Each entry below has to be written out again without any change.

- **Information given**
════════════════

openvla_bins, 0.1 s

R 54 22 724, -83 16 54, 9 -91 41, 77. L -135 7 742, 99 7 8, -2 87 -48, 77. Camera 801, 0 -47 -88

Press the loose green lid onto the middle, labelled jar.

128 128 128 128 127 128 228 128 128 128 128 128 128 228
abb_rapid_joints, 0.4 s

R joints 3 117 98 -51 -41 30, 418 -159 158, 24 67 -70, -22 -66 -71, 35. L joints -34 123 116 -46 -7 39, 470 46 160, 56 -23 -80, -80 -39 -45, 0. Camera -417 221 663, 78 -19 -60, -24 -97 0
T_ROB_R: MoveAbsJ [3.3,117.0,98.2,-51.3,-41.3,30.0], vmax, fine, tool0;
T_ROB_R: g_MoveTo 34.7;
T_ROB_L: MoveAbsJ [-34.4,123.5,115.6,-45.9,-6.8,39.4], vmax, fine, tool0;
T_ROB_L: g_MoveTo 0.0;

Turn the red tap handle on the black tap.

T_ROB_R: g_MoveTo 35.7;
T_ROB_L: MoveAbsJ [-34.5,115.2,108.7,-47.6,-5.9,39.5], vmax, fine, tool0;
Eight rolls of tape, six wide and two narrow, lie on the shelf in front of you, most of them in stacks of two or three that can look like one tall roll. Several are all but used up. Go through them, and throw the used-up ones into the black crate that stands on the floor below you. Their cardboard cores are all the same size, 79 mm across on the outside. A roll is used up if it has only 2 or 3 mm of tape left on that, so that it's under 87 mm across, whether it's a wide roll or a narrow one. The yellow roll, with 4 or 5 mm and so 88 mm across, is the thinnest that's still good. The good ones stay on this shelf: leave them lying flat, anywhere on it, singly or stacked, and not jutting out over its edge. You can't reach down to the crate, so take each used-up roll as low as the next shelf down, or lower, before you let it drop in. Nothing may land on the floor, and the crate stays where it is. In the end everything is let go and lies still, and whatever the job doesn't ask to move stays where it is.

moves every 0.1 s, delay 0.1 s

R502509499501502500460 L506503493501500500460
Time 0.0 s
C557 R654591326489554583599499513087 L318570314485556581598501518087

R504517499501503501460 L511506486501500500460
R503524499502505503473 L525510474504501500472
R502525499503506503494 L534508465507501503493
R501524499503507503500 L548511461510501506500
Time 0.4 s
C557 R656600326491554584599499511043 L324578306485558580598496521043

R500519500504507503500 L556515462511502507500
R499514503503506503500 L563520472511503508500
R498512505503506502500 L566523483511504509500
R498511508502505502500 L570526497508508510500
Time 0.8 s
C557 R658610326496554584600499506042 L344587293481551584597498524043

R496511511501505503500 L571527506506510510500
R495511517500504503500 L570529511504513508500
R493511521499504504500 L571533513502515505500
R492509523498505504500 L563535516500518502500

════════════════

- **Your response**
openvla_bins, 0.1 s

R 54 22 724, -83 16 54, 9 -91 41, 77. L -135 7 742, 99 7 8, -2 87 -48, 77. Camera 801, 0 -47 -88

Press the loose green lid onto the middle, labelled jar.

128 128 128 128 127 128 228 128 128 128 128 128 128 228
abb_rapid_joints, 0.4 s

R joints 3 117 98 -51 -41 30, 418 -159 158, 24 67 -70, -22 -66 -71, 35. L joints -34 123 116 -46 -7 39, 470 46 160, 56 -23 -80, -80 -39 -45, 0. Camera -417 221 663, 78 -19 -60, -24 -97 0
T_ROB_R: MoveAbsJ [3.3,117.0,98.2,-51.3,-41.3,30.0], vmax, fine, tool0;
T_ROB_R: g_MoveTo 34.7;
T_ROB_L: MoveAbsJ [-34.4,123.5,115.6,-45.9,-6.8,39.4], vmax, fine, tool0;
T_ROB_L: g_MoveTo 0.0;

Turn the red tap handle on the black tap.

T_ROB_R: g_MoveTo 35.7;
T_ROB_L: MoveAbsJ [-34.5,115.2,108.7,-47.6,-5.9,39.5], vmax, fine, tool0;
Eight rolls of tape, six wide and two narrow, lie on the shelf in front of you, most of them in stacks of two or three that can look like one tall roll. Several are all but used up. Go through them, and throw the used-up ones into the black crate that stands on the floor below you. Their cardboard cores are all the same size, 79 mm across on the outside. A roll is used up if it has only 2 or 3 mm of tape left on that, so that it's under 87 mm across, whether it's a wide roll or a narrow one. The yellow roll, with 4 or 5 mm and so 88 mm across, is the thinnest that's still good. The good ones stay on this shelf: leave them lying flat, anywhere on it, singly or stacked, and not jutting out over its edge. You can't reach down to the crate, so take each used-up roll as low as the next shelf down, or lower, before you let it drop in. Nothing may land on the floor, and the crate stays where it is. In the end everything is let go and lies still, and whatever the job doesn't ask to move stays where it is.

moves every 0.1 s, delay 0.1 s

R502509499501502500460 L506503493501500500460
Time 0.0 s
C557 R654591326489554583599499513087 L318570314485556581598501518087

R504517499501503501460 L511506486501500500460
R503524499502505503473 L525510474504501500472
R502525499503506503494 L534508465507501503493
R501524499503507503500 L548511461510501506500
Time 0.4 s
C557 R656600326491554584599499511043 L324578306485558580598496521043

R500519500504507503500 L556515462511502507500
R499514503503506503500 L563520472511503508500
R498512505503506502500 L566523483511504509500
R498511508502505502500 L570526497508508510500
Time 0.8 s
C557 R658610326496554584600499506042 L344587293481551584597498524043

R496511511501505503500 L571527506506510510500
R495511517500504503500 L570529511504513508500
R493511521499504504500 L571533513502515505500
R492509523498505504500 L563535516500518502500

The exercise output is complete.